At quarter of twelve Burton Lesser and Leroy Shannard came in. Swarthy little Doctor Felix Aigan was with them. The three men were laughing at something as they came in. Doc and Leroy were in sports shirts. Burt wore a necktie and a linen jacket, and looked sweaty. This is three-fifths of the opposition, she thought. Ordinary men in a small southern city on a hot day. There is nothing menacing about them, nothing which could be involved in spying on a young girl or threatening her with flogging by hooded men. She felt the smile of welcome on her mouth.
“Gentlemen?” she said briskly.
“Katherine, dear, check Mr. Martin for us, will you?” Burt Lesser asked.

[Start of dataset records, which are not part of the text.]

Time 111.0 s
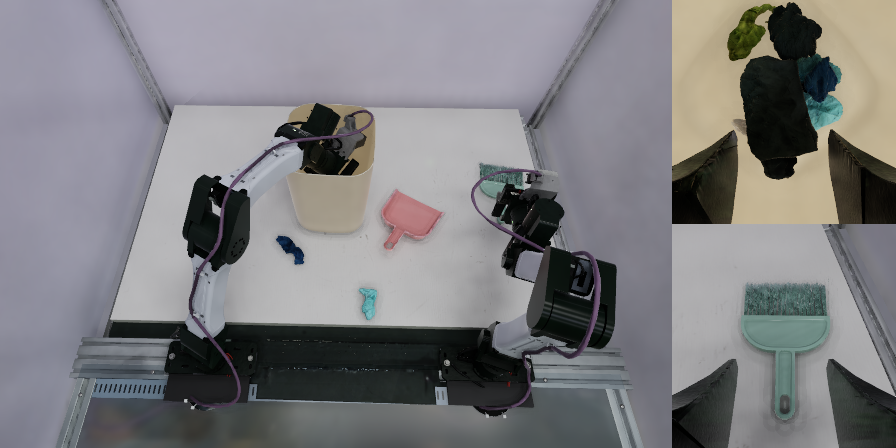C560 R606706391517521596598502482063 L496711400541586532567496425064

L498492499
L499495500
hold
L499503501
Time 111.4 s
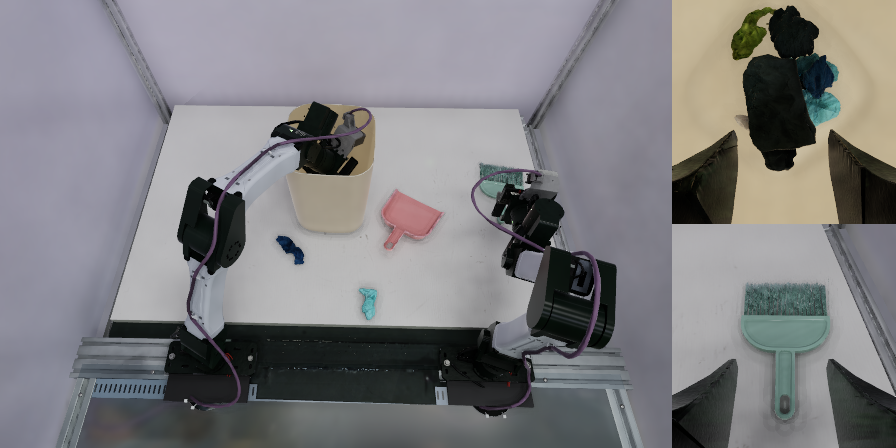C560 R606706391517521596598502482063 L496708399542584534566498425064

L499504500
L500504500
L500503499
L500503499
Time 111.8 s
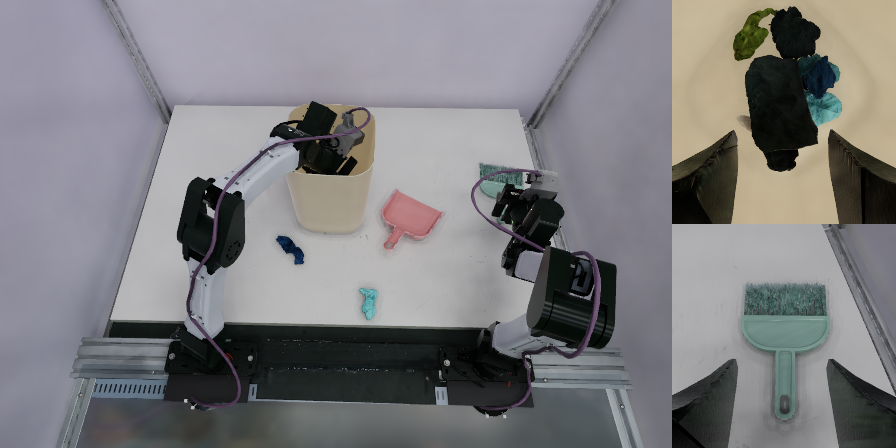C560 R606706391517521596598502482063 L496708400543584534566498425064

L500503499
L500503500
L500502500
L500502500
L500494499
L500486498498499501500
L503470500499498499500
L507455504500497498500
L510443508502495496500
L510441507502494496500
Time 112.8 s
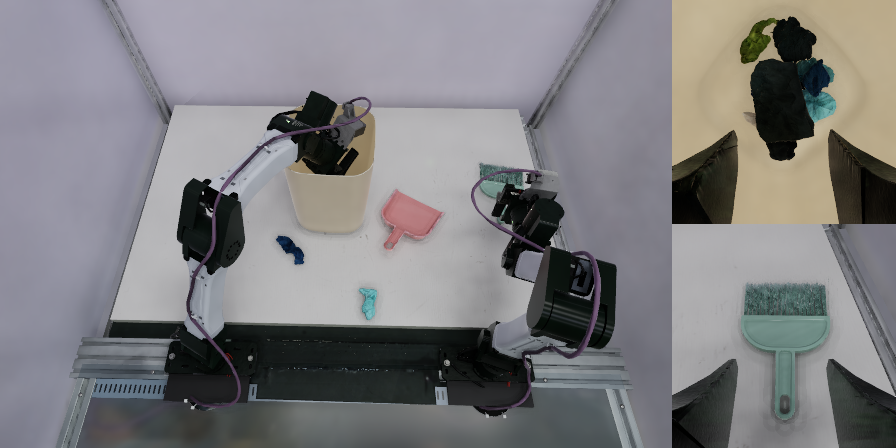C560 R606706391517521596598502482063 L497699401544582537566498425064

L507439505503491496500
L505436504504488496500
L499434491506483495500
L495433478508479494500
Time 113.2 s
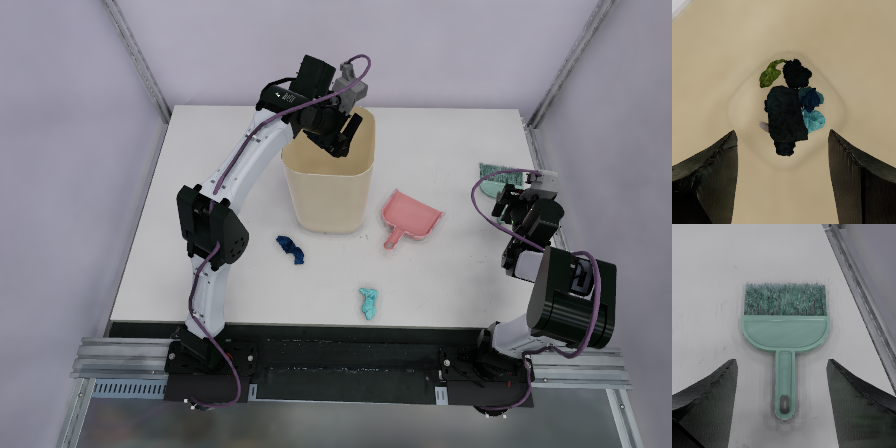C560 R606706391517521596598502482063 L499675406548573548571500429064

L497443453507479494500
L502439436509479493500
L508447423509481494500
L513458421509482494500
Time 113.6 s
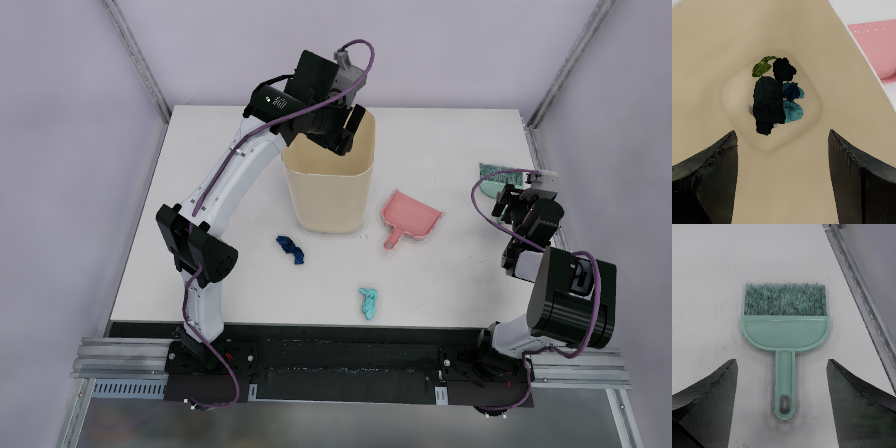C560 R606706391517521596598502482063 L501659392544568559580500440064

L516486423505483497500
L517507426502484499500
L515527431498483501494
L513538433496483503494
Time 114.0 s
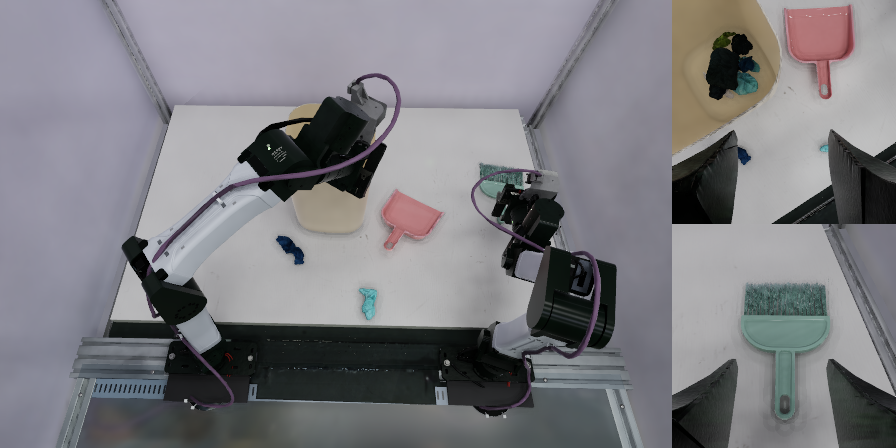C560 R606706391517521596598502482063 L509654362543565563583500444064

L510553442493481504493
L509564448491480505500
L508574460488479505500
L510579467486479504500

She picked up her inside phone and punched the button for Martin Cable’s secretary. “Helen? Mr. Lesser, Mr. Shannard and Doctor Aigan are here.”
“We’re early, Mrs. Hubble,” Doc Aigan said.
“Send them right on back,” Helen said.
Katherine hung up and smiled and gave them the message. Leroy said, “Got yourself a burn, Miz Katherine.”
“I’ll never learn,” she said ruefully.
Doc Aigan said, “I’ll have my girl drop off a sample of stuff for you to try, honey. Supposed to make what little melanin you got in your skin do a better job for you. A good house puts it out so it ought to be okay. Matter of fact, I’d like a report on how it works for you.”